After sharing their autobiographies, the students each interviewed a resident so that they could write a biography about their (considerably longer) stories.  In preparation for this phase of the project, Grandma Haak came back and shared with the class a little bit about Alzheimer’s disease. She helped the kids understand the disease and shared a story about her friend with Alzheimer’s.  She shared that even though the disease changes the person’s life, they are still the same person inside.  Grandma Haak prepared the kids a little bit of how to talk to people at Christian Care or what to do if they don’t respond in ways we might expect.

We asked the students to share what they learned from the stories that the residents shared.  Here are a few their responses:

Bryson: You can learn a lot from older people because you might ask them about it and they can help you with what to do.
Braeden: Their lives are kind of like us. (He liked games and basketball and baseball too).
Mia: Even though they may have disabilities they are still the same person.
Ny’Asia: Even if a person is having a bad day or eats different they are still a lot like you.

Future Stories

Miss Potts asked the students to think about what they hope for as they get older.  A few of their responses:

 Leah  “I can’t wait to see what God has planned for me in the future. I hope I live an amazing life with God, and a good relationship with my friends. I love my family, friends, and God and I count on them to help me at hard and good times through my life. I think life is going to be amazing with them.”

Becca  “I’m so thankful for all the gifts that God has given me. I hope that when I get older I can use my gifts to serve others right now I can use my gifts to serve my family by baking cakes”.

Our students were inspired by many of the stories that the residents shared.  As Isaac summarized, “They have experiences that we haven’t and they can give us advice to help us.

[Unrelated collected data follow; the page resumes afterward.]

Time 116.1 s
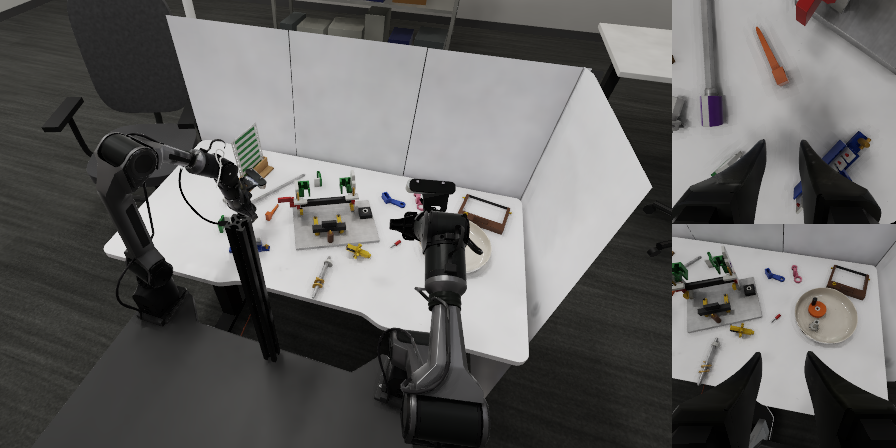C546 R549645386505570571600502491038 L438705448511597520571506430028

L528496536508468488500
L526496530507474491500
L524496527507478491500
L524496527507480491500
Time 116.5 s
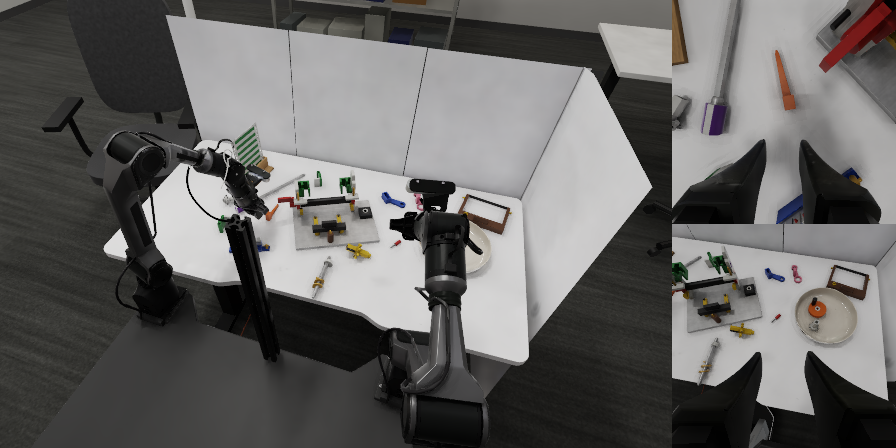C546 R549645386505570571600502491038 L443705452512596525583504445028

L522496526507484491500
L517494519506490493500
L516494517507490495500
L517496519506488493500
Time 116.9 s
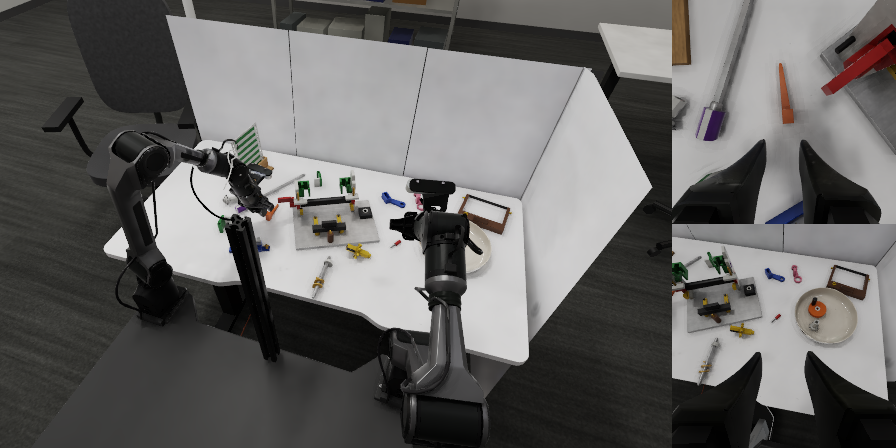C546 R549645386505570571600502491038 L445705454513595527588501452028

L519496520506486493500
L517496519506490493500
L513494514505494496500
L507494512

Because they might have learned it the hard way. Maybe when I’m older I can do that (give advice to younger people) – because I’ve learned a lot of things the hard way.”

Unconventional Measurements

Sure, we use rulers and other traditional measurement tools in our classrooms. But learning can be much more engaging – and fun – when our teachers explore subjects with a more unconventional approach.

How many Kindergarten Body Length’s Long is a Walrus?

In Maestra DeEsteva’s Kindergarten class, students learn how they can use different units such as book lengths, straws, etc. to approximate the length of a larger object. They discovered that the walrus they painted was approximately 17 straws in length, which is also about three Kindergarteners long!

In Kindergarten, our students are learning patterns, shape and size attributes, position and comparison words, counting forward to 100, counting by 2s, 5s and 10s, recognizing patterns, time to the hour and ½ hour, money, measuring, graphing, estimation, addition and subtraction.  Maestra DeEsteva loves to have students work together in groups as much as possible.  “My students are most engaged when they get to explore the curriculum together.”

How many Outfits Could Mr. DeKam Enjoy Wearing?

Measurement becomes a little more complicated and sophisticated in Mr. Bonnema’s 5th Grade class.  Students were asked to determine how many possible outfits Mr. DeKam could have with 4 different shirts and 4 different pants.  As you can see,  they discovered that there were a total of 16 possible outfits for Mr. DeKam to enjoy.  And they had a lot of fun turning the principal into a math problem!

In math and other subjects, we pride ourselves in exceeding academic expectations, while teaching and applying a Christian perspective in all we do in and outside the classroom.  We use standardized testing and other State and National standards as we develop a Christ-centered and academically challenging curriculum.  While we do not make standardized test taking a focus of our curriculum, MCS consistently scores well above the average and is consistently the highest or among the highest in the area.

All this ‘adds up’ to a great academic experience for our students!